The code is below but I think it may be diffcult to reproduce since reproducibility itself seems to be the problem.

That's the thing. If I have some code that, when run multiple times gives a different output each time, then I at least understand under what condition the issues appear. Moreover, it allows me to try out some things, run it a couple of times, and check whether the output is stable.

For instance, the code I shared demonstrates that there is some stability if the exact same pipeline is run twice.

mtaylor57 commented 5 months ago

Hi @MaartenGr my package versions of bertopic and direct dependencies are: bertopic==0.16.0 numpy==1.23.5 pandas==2.0.3 plotly==5.19.0 scikit-learn==1.3.2 sentence-transformers==2.3.1 tqdm==4.66.2 umap-learn==0.5.5 numba==0.58.1 let me know if you need the versions of any more.

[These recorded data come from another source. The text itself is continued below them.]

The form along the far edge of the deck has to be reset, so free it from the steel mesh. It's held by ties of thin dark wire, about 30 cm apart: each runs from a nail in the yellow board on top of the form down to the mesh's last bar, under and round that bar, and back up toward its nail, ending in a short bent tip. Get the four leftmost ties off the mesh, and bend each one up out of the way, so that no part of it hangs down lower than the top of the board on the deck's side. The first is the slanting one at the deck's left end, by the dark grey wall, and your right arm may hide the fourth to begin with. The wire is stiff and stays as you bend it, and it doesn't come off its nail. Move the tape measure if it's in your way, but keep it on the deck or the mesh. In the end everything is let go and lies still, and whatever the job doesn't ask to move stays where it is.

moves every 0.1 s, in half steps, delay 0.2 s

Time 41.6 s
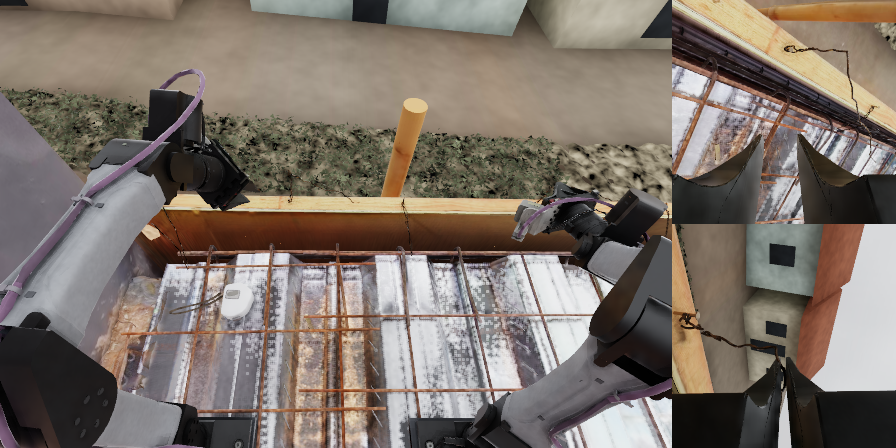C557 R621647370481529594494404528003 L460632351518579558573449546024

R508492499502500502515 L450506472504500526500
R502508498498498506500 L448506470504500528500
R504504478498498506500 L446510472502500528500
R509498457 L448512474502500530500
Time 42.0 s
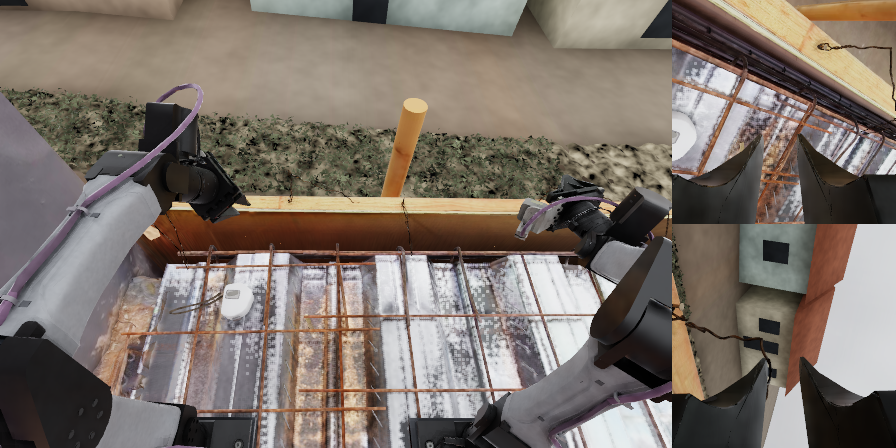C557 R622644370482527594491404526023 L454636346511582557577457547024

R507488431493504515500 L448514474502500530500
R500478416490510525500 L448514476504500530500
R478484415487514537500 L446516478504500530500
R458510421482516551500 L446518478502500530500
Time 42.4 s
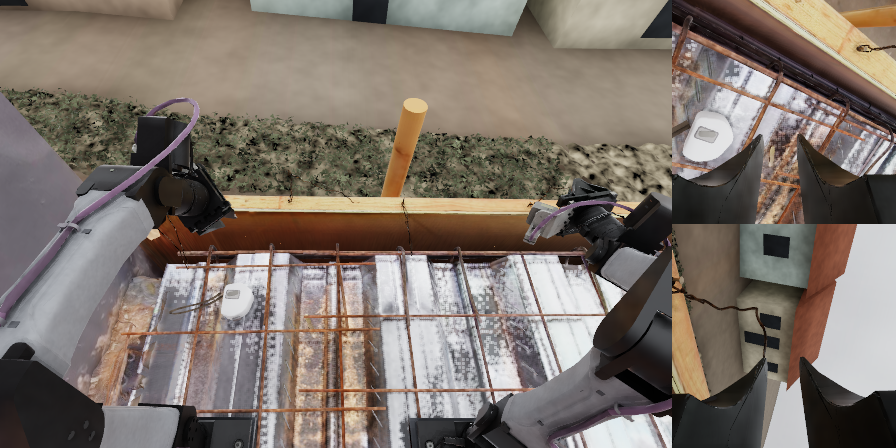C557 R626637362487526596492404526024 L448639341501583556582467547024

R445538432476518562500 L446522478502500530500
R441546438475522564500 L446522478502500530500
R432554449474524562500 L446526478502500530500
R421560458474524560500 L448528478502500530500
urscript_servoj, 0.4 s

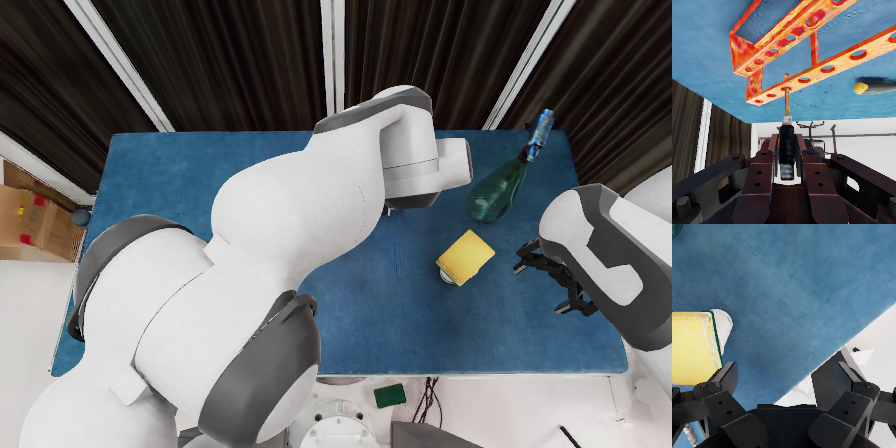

I have not yet tried installing umap from the main branch, I will give it a go.

To clarify, my results seem reproducible during a single day but once I've shut down and restarted the next day that's when I've been experiencing the problem.

MaartenGr commented 5 months ago

@mtaylor57 Can you share all dependencies? For instance, I am missing HDBSCAN.

I have not yet tried installing umap from the main branch, I will give it a go.

Thanks, looking forward to see if that helps.

To clarify, my results seem reproducible during a single day but once I've shut down and restarted the next day that's when I've been experiencing the problem.

When you shut down and restart the environment, could it be that there is some update to the environment between them? For instance, do you need to re-install packages or could it be that the server updates some packages?